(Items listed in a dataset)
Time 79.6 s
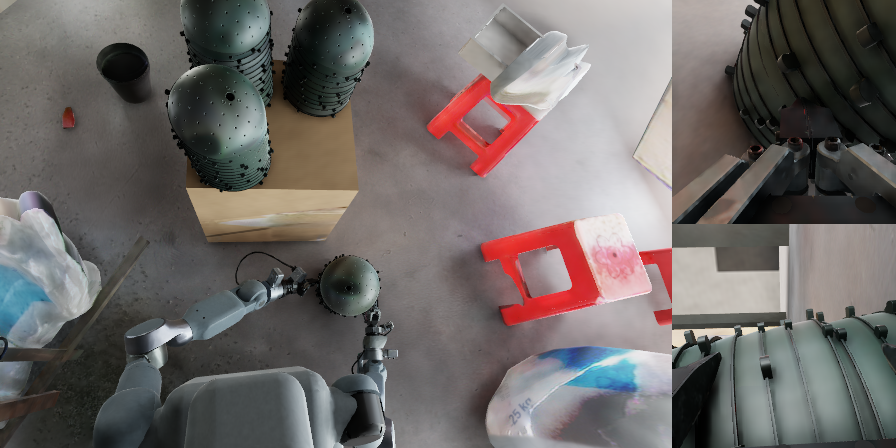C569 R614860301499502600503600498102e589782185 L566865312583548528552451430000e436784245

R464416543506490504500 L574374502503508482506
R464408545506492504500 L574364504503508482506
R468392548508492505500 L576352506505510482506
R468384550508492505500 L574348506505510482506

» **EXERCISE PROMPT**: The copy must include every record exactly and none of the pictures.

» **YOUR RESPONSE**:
Time 79.6 s
C569 R614860301499502600503600498102e589782185 L566865312583548528552451430000e436784245

R464416543506490504500 L574374502503508482506
R464408545506492504500 L574364504503508482506
R468392548508492505500 L576352506505510482506
R468384550508492505500 L574348506505510482506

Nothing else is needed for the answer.